La quema del holocausto es como la quema del incienso aromático (Ex. 30: 7-8; Lev. 16: 12-13.). La palabra hebrea para "ofrecer en humo", un término especial utilizado para la quema de los holocaustos en el altar, implica la cuestión de incienso. Por lo tanto, la quema en el altar del holocausto es como la quema de incienso aromático. Esta quema produce un sabor dulce ascendente a Dios para Su placer y satisfacción.

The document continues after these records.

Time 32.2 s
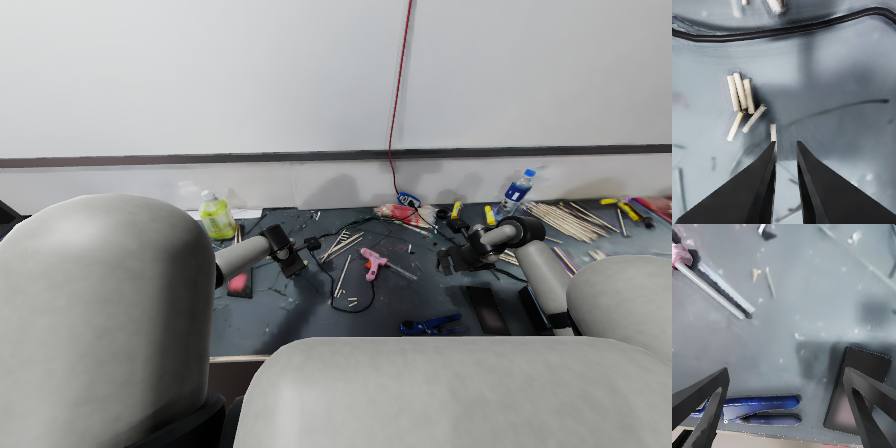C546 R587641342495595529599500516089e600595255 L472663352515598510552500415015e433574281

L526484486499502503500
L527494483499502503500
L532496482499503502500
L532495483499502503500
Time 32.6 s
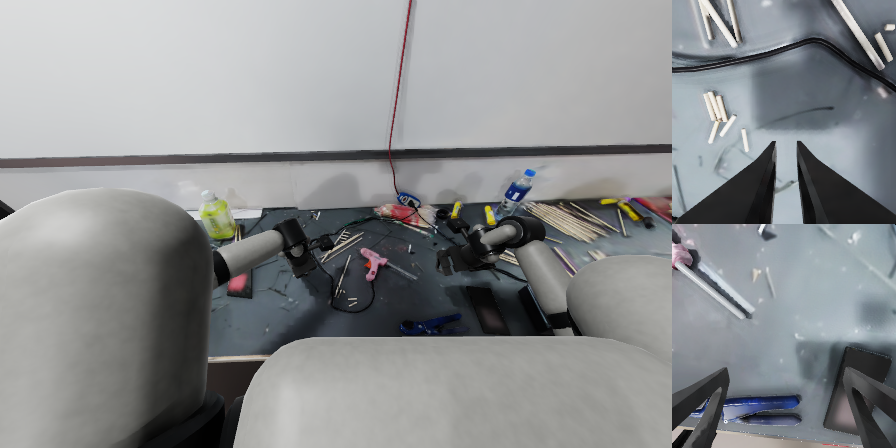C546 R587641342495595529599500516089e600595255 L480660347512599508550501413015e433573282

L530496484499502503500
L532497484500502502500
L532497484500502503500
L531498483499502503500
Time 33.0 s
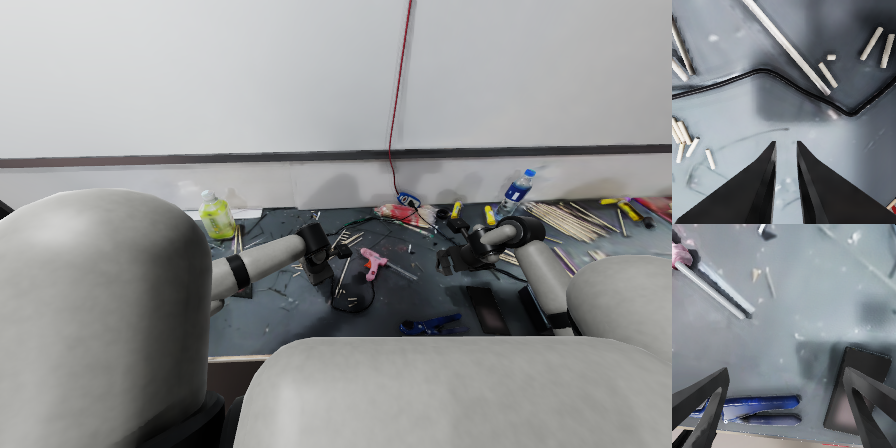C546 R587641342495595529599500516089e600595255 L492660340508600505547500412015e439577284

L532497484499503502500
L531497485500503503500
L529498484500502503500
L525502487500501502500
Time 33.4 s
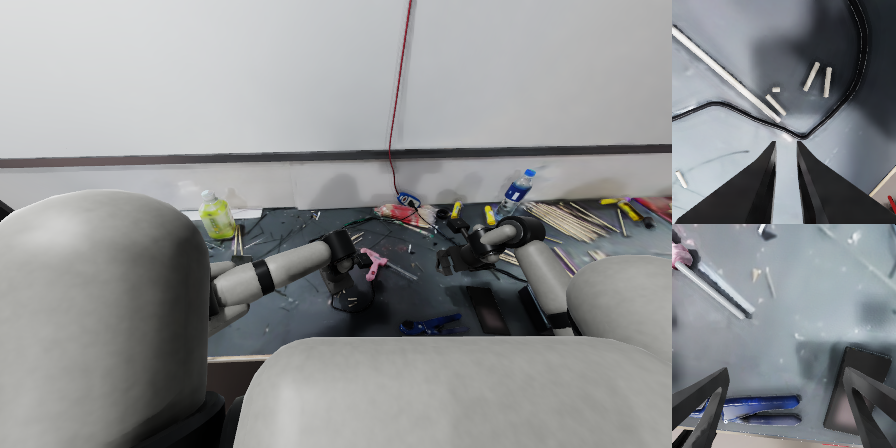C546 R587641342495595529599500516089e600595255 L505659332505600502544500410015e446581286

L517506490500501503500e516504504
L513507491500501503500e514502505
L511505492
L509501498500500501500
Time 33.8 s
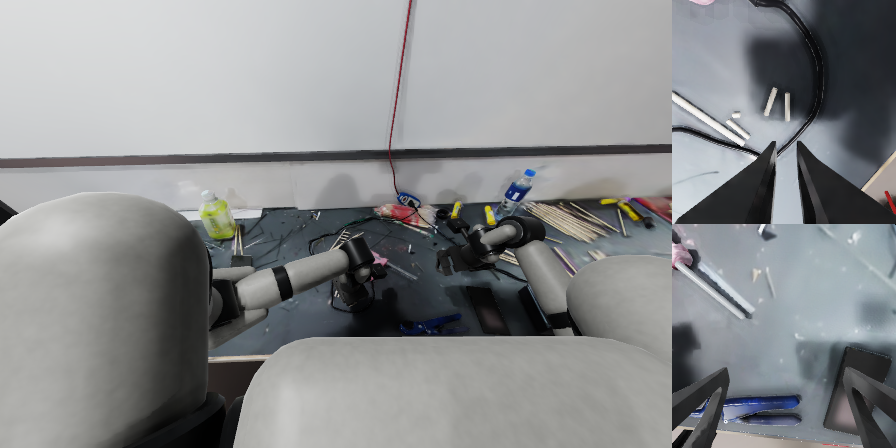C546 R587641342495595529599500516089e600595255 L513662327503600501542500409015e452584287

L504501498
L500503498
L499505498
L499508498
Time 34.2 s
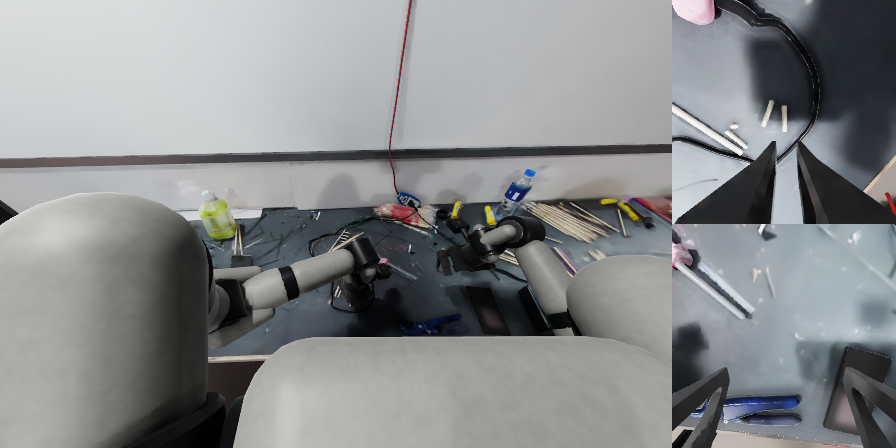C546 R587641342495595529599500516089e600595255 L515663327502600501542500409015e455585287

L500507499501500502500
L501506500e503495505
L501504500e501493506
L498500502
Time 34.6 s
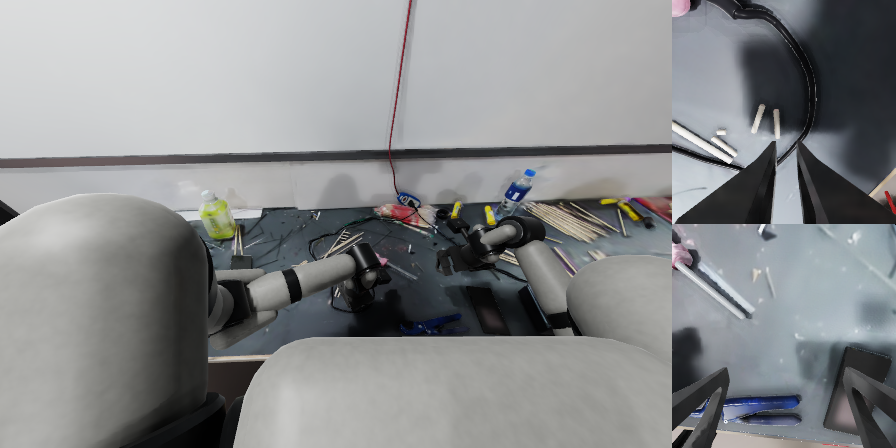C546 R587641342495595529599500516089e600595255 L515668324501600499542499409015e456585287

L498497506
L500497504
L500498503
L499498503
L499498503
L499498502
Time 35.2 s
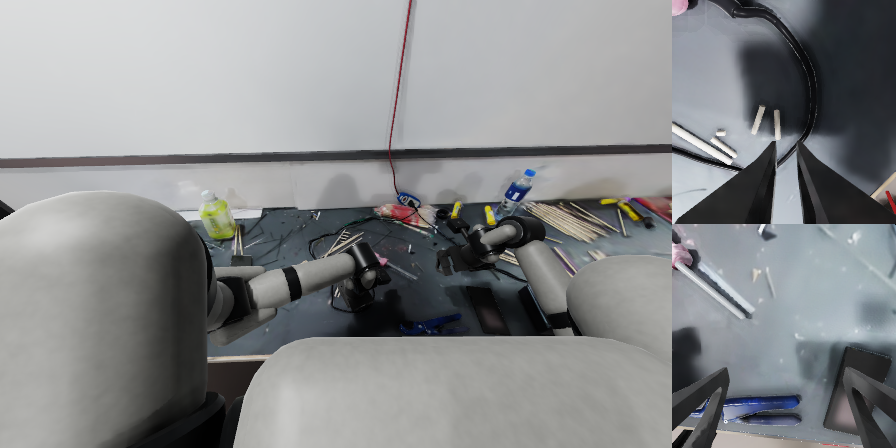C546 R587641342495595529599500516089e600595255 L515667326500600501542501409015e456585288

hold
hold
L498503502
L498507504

2. Diferente de la Quema de la Ofrenda por el Pecado y el Sacrificio por la Culpa

La quema del holocausto es diferente de la quema de la expiación, y de la del sacrificio por el pecado (4:12).

3. La Quema del Holocausto no deberá cesar en toda la noche hasta la mañana

Levítico 6: 9 dice: "Manda a Aarón y a sus hijos, y diles: Esta es la ley del holocausto: el holocausto estará sobre el fuego encendido sobre el altar toda la noche, hasta la mañana; el fuego del altar arderá en él". Aquí vemos que la quema del holocausto nunca cesaba. Para asegurar que este fuego ardiera continuamente, se exigió a los sacerdotes seguir añadiendo leña al fuego.

D. Las Cenizas

1. Una señal de la aceptación de la ofrenda por Dios -en cuanto a las cenizas

Las cenizas son una señal de aceptación del holocausto por Dios. Que Dios acepte el holocausto es que Él lo convierta en cenizas. En cuanto a esto, el Salmo 20: 3 dice: "Recuerde todas tus ofrendas y acepte tu holocausto". La palabra hebrea traducida como "aceptar" aquí realmente significa "vuelva en cenizas". Cuando nuestra ofrenda se convierte en cenizas, es una fuerte señal de que ha sido aceptada por Dios.

Por lo general las personas no consideran las cenizas como algo agradable. Sin embargo, para quienes ofrecen el holocausto, las cenizas son realmente agradables, incluso preciosas, porque son un signo que nos da la seguridad de que nuestro holocausto ha sido aceptado por Dios.

La palabra hebrea traducida "aceptar" se puede traducir no sólo como "convertir en cenizas" sino también como "aceptar como grasa", "hacer grasa" y "ser en forma de grasa". Porque que Dios para acepte nuestro holocausto significa no sólo que se vuelve cenizas sino que Él lo acepta en forma de grasa, algo que es dulce y agradable a Él. A nuestros ojos la ofrenda se ha convertido en cenizas, pero a ojos de Dios es la grasa; que le place y le satisface en forma de grasa.

Que el holocausto sea convertido en cenizas significa que Dios está satisfecho y que, por tanto, podemos estar en paz. Si entendemos esto, nos daremos cuenta de que en nuestra vida cristiana debe haber un montón de cenizas.

2. Puestas a la zona este del Altar

Las cenizas no eran desechadas. Se ponían al lado este del altar (1:16; 6:10), el lugar de las cenizas. El lado este es el lado de la salida del sol. Poner las cenizas hacia el lado este del altar es en realidad una alusión a la resurrección.

3. Llevadas a un lugar limpio fuera del campamento

Levítico 6:11, se habla de que el sacerdote dice: "Luego se quitará sus vestiduras y se pondrá otras vestiduras, y sacará las cenizas fuera del campamento a un lugar limpio". Una vez más vemos que las cenizas no eran desechadas. Esto indica que debemos atesorar el resultado de nuestra ofrenda del holocausto a Dios. Nunca debemos tirarlo a la basura.

VII. LA PIEL

Todo el holocausto era quemado con la excepción de la piel.

A. Una porción de la Ofrenda para el Sacerdote que ofrece

La piel del holocausto se guardaba como una porción para el sacerdote que ofrendaba. "Y el sacerdote que ofrezca holocausto de alguno, la piel del holocausto que ofrezca será para él" (7: 8).

B. Significando la Expresión externa de la Belleza de Cristo adscrito al que Sirve


La piel del holocausto significa expresión externa de la belleza de Cristo adscrita al que sirve. Cuanto más nos ofrecemos a Cristo como un toro, más de la expresión externa de la belleza de Cristo será nuestra. Entonces seremos vestidos con la expresión externa de las virtudes humanas de Cristo.